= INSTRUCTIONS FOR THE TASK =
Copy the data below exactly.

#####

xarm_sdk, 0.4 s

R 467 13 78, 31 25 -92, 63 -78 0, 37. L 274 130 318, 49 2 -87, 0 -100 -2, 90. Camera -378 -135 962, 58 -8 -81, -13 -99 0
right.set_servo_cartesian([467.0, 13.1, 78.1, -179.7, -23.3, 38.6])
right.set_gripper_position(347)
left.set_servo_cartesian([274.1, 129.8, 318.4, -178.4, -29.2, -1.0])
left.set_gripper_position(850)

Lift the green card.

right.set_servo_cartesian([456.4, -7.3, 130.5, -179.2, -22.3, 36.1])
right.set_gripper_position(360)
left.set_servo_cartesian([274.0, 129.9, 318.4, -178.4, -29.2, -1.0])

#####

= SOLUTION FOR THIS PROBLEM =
xarm_sdk, 0.4 s

R 467 13 78, 31 25 -92, 63 -78 0, 37. L 274 130 318, 49 2 -87, 0 -100 -2, 90. Camera -378 -135 962, 58 -8 -81, -13 -99 0
right.set_servo_cartesian([467.0, 13.1, 78.1, -179.7, -23.3, 38.6])
right.set_gripper_position(347)
left.set_servo_cartesian([274.1, 129.8, 318.4, -178.4, -29.2, -1.0])
left.set_gripper_position(850)

Lift the green card.

right.set_servo_cartesian([456.4, -7.3, 130.5, -179.2, -22.3, 36.1])
right.set_gripper_position(360)
left.set_servo_cartesian([274.0, 129.9, 318.4, -178.4, -29.2, -1.0])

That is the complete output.